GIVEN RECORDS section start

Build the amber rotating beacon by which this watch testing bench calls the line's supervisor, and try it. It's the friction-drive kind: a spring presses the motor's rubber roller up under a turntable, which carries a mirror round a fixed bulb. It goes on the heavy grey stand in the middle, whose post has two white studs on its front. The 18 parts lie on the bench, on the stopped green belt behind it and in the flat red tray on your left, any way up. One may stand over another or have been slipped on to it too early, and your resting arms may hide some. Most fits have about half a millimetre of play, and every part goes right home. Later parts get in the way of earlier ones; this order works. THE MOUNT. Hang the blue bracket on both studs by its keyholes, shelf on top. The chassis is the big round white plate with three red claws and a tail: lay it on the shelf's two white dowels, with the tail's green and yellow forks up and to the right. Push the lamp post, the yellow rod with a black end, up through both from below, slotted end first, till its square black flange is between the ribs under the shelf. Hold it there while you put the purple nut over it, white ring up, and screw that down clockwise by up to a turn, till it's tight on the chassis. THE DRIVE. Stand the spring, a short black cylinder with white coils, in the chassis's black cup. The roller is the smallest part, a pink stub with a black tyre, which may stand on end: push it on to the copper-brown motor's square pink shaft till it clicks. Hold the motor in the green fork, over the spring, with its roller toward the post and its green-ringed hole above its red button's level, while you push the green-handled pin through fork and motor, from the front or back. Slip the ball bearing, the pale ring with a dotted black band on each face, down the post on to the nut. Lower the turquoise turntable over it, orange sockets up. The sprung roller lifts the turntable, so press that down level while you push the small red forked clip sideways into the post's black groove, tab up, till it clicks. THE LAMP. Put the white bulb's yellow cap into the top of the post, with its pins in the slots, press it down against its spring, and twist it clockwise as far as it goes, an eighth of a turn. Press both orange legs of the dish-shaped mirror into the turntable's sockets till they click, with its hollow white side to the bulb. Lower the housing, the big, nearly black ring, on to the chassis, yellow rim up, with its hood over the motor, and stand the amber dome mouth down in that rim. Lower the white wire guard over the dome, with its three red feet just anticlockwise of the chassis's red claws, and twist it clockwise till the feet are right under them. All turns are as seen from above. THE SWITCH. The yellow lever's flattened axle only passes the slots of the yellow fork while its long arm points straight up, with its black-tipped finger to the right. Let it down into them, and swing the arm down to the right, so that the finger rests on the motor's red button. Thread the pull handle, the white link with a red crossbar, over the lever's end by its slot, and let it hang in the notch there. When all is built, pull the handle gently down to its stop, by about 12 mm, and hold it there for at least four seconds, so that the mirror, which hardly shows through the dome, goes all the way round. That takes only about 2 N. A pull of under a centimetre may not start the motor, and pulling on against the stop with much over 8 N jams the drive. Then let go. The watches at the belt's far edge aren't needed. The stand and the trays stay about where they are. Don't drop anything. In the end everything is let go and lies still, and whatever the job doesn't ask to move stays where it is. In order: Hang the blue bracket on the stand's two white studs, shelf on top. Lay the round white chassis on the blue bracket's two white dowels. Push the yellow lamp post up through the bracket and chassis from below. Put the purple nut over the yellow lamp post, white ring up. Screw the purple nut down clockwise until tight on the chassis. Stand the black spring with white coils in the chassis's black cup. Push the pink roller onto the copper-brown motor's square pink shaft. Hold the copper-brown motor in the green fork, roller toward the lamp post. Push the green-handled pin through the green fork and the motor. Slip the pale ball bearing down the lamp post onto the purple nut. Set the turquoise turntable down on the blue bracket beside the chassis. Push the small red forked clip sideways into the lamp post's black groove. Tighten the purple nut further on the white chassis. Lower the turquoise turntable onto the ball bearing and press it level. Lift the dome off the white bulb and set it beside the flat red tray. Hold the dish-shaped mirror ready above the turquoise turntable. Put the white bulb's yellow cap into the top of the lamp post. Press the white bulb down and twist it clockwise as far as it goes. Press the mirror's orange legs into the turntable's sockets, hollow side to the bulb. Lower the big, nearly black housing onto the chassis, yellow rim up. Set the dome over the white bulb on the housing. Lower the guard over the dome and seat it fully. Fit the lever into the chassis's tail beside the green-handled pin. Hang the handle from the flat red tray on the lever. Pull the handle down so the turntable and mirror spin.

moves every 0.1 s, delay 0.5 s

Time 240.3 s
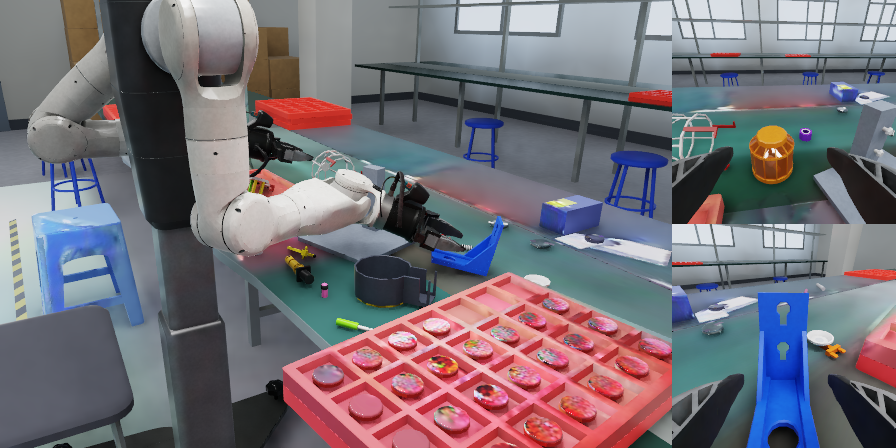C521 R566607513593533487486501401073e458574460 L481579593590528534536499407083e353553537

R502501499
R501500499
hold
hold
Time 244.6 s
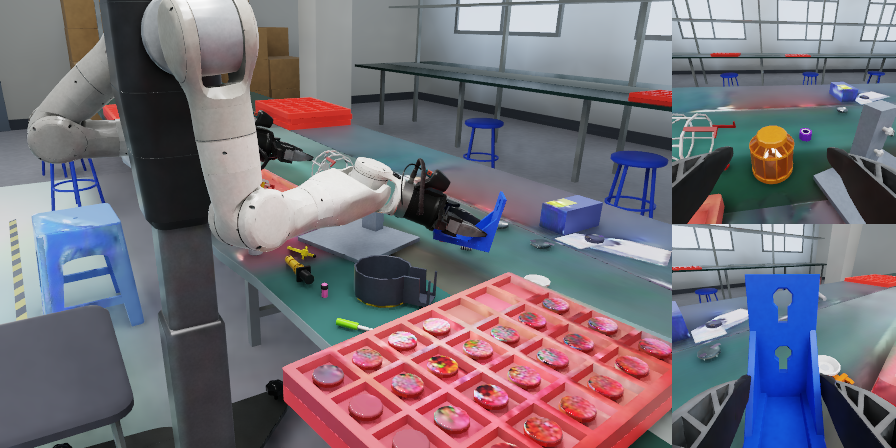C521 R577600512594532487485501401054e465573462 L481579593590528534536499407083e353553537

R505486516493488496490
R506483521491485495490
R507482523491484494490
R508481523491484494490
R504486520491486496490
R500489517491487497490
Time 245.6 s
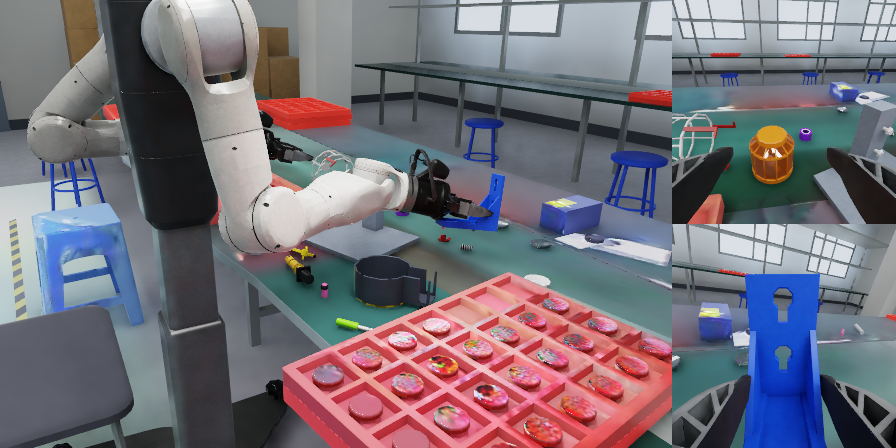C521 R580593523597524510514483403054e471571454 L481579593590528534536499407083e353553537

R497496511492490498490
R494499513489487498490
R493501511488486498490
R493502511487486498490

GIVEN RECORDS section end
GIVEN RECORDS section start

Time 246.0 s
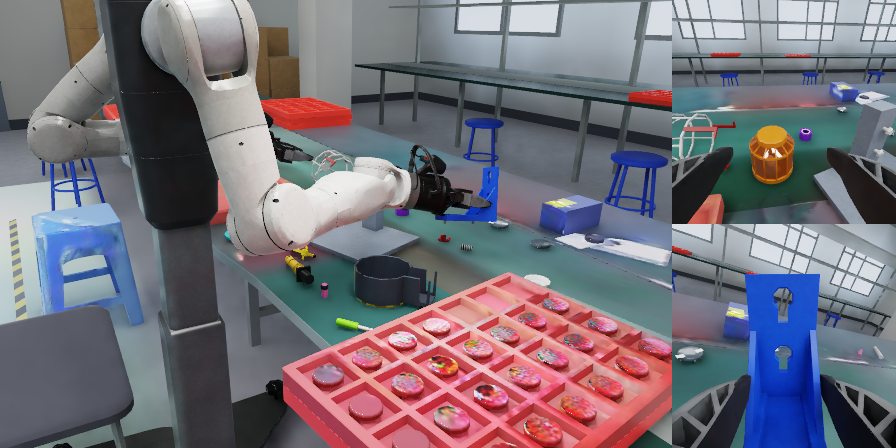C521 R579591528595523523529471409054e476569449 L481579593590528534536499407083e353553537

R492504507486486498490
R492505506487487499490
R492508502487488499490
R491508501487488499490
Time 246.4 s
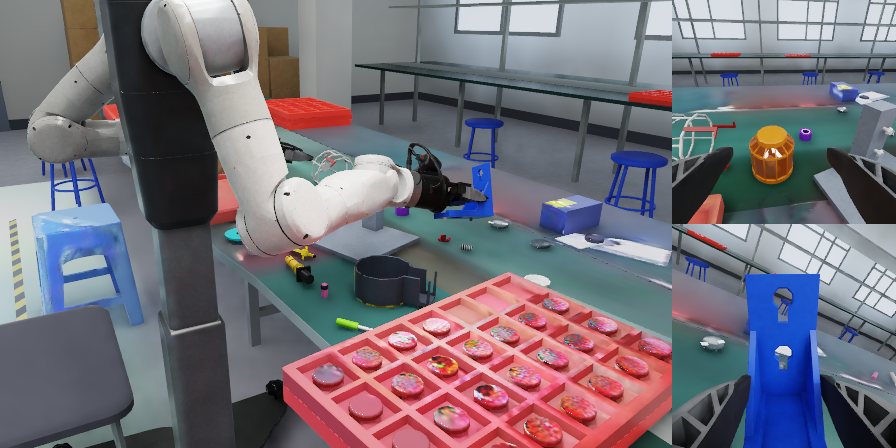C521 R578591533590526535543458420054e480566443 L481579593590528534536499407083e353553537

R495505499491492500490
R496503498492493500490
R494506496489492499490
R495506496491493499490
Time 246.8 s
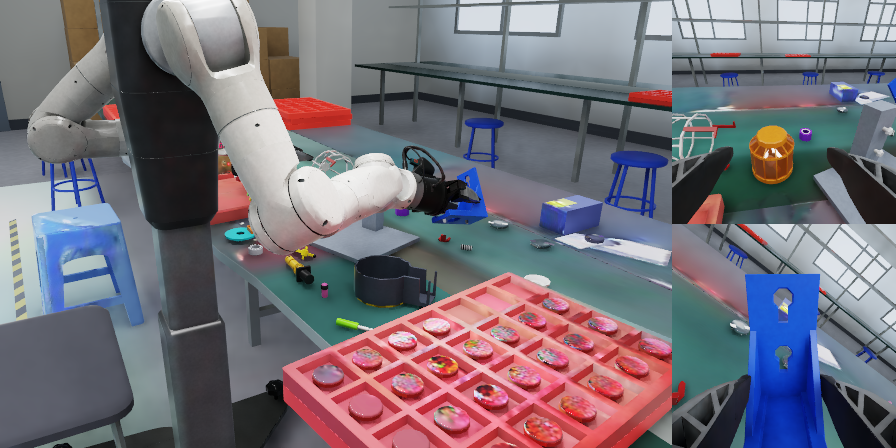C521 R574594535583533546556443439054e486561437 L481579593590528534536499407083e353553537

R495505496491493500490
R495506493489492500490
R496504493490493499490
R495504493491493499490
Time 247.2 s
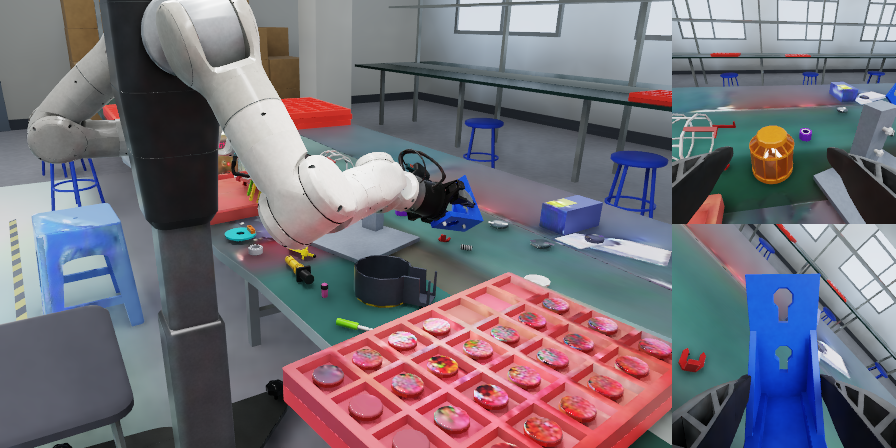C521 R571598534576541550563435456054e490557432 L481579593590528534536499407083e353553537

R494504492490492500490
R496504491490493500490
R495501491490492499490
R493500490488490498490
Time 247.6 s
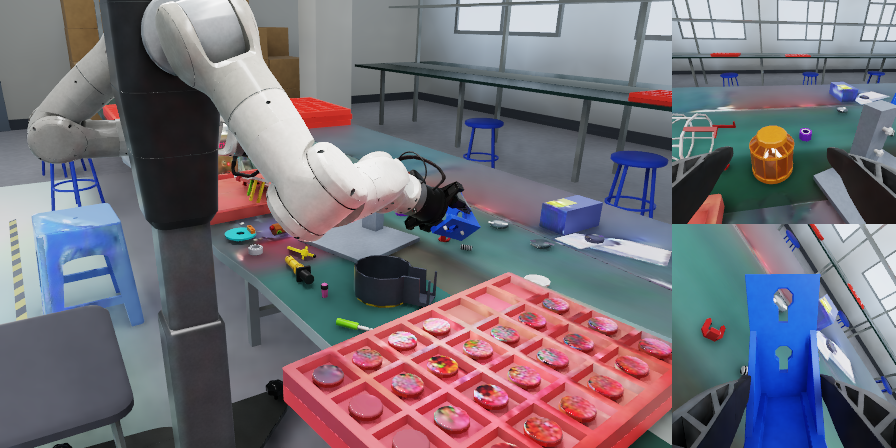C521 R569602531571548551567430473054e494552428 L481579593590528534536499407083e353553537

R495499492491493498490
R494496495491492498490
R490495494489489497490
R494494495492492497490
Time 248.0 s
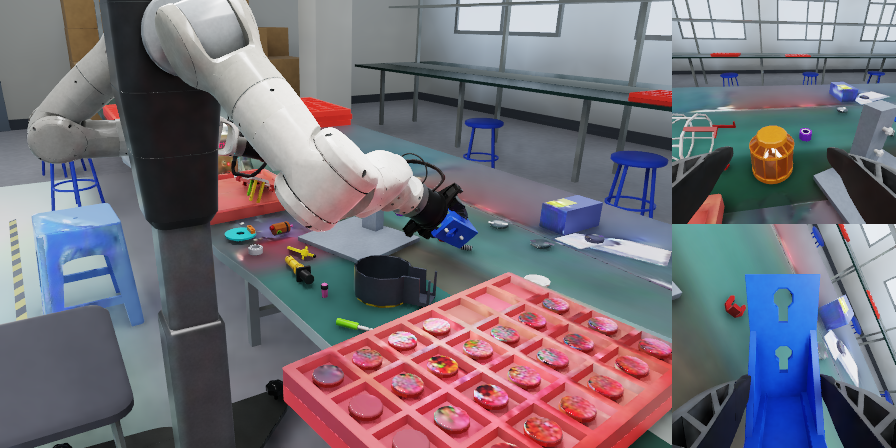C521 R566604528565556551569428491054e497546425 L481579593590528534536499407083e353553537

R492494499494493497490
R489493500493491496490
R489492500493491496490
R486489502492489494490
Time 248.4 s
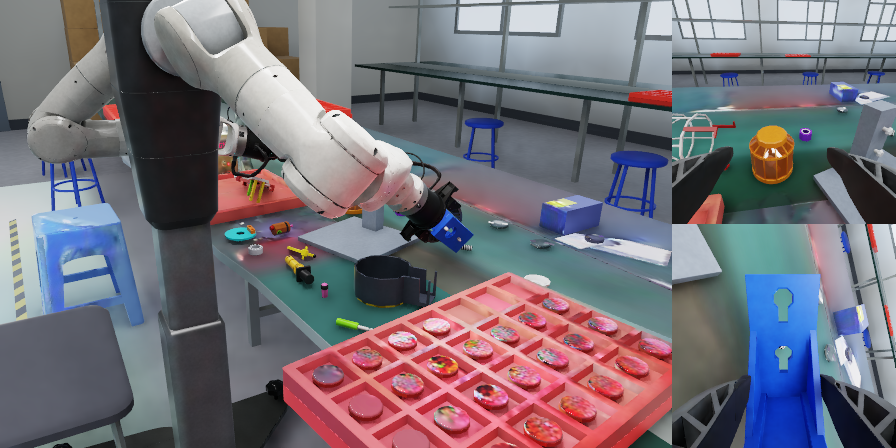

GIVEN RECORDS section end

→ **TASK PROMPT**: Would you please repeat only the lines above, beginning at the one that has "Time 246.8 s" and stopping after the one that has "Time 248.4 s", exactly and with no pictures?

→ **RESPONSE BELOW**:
Time 246.8 s
C521 R574594535583533546556443439054e486561437 L481579593590528534536499407083e353553537

R495505496491493500490
R495506493489492500490
R496504493490493499490
R495504493491493499490
Time 247.2 s
C521 R571598534576541550563435456054e490557432 L481579593590528534536499407083e353553537

R494504492490492500490
R496504491490493500490
R495501491490492499490
R493500490488490498490
Time 247.6 s
C521 R569602531571548551567430473054e494552428 L481579593590528534536499407083e353553537

R495499492491493498490
R494496495491492498490
R490495494489489497490
R494494495492492497490
Time 248.0 s
C521 R566604528565556551569428491054e497546425 L481579593590528534536499407083e353553537

R492494499494493497490
R489493500493491496490
R489492500493491496490
R486489502492489494490
Time 248.4 s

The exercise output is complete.